Я все ждал когда Гоша начнет действовать, но Цветков стоял на месте и не шевелился, хотя цена уже упала ниже девяносто пяти. Он вглядывался в лица этих кожаных мужиков, наблюдал, как капельки пота выпадают на их лбах и висках, как они корчатся в этом котле и то и дело дергаются всеми членами, но Гоша просто стоял и чего-то ждал, не предпринимая никаких действий, хотя цена на ОЛБИ уже опустилась ниже девяносто трех. Потом он подозвал меня и шепнул на ухо:
— Когда я прокручу верхнюю пуговицу своего пиджака, ты должен будешь поднять палец правой руки вверх, ну будто покупаешь.
И мы стали играть в эту игру. Гоша крутил, а я поднимал палец. Сначала я думал, что нас всего двое, но потом обратил внимание, что в этой авантюре участвует еще три человека, каких-то наверное, Цветковских знакомых. Один с лицом рыбы, второй напряженный вояка, а третьего я в толпе не рассмотрел. Он был в шерстяном свитере и больше походил на журналиста, а не на брокера.
Через двадцать минут мы догнали стоимость бумаг до ста двадцати тысяч и Гоша и его друзья стали их сбрасывать мешочникам, которые так распереживались, что цена ушла резко вверх на двадцать пять процентов, что стали не раздумывая покупать ОЛБИ. Скидывал не только Игорь, но и военный и рыба и журналист.

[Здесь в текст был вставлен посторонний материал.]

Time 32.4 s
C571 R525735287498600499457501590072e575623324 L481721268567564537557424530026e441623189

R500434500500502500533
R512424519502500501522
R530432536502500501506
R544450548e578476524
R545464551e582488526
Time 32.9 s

Где-то на сделке десятой Гоша (до этого он рассчитывался сам) неожиданно дернул меня и послал выдать акции мешочнику в угол, а я даже не помнил сколько мы продали. Я просто достал пачку и дал контрагенту в надежде, что он сам отсчитает, но мешочник взял всё и быстро исчез из зала, Гоша же мне подводил следующего клиента.
— У меня нету больше бумаг, — крикнул я Цветкову.

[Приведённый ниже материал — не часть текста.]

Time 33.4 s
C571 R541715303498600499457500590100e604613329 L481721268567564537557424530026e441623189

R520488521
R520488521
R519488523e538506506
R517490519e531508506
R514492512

— Как же должны были остаться, — удивился он.
— Я все отдал предыдущему покупателю.
— О как, — сказал Гоша и, отпустив мешочника, резким движением кулака сверху-вниз с высоты своих 190 сантиметров нанес мне по макушке резкий удар, от которого я осел к стене.
В этот момент я понял, что никогда, слышите, никогда, никакого брокера из меня не получится, и бухгалтера тоже не получится, не говоря уже о директоре или генеральном директоре.
Гоша поднял меня за воротник и немного потряс, а потом мы пошли в кафе пить пиво, где и подсчитали убыток. Убыток был небольшим и хватало на покрытие денег, которые я держал в фонде сотрудников. Фондом тоже руководил Гоша. Я поспросил ничего не говорить нашим на фирме и Цветков свое слово сдержал. Никто так никогда и не узнал об этом происшествии, а вскоре Игорь куда-то уволился и я его больше не видел
Р.S.
Точнее сказать увидел уже через десять лет. Он приехал на дорогой машине на встречу выпускников, а после Гоша отдельно повел меня уже не в кафе а в модный ресторан. Цветков прилично выпил и рассказывал про инвестиционный фонд, которым он руководил. Вообще много что рассказывал и про восьмую жену и про трех детей, но больше всего я запомнил одно. Это когда Игорь Цветков грустно так посмотрел в окно с видами ночной Москвы и сказал:
— Понимаешь, Слав, я каждый день вспоминаю эту биржу, потому что я на ней был человеком, от меня что-то зависело. Я видел выражение их глаз, как они дрожали и потели от волнения, я устраивал обвалы, я мухлевал, когда был рост, а сейчас я как дебил сижу возле компьютера и нажимаю на две кнопки. Никакого творчества, никакой человечности, тупая, грубая, самовлюбленная машина.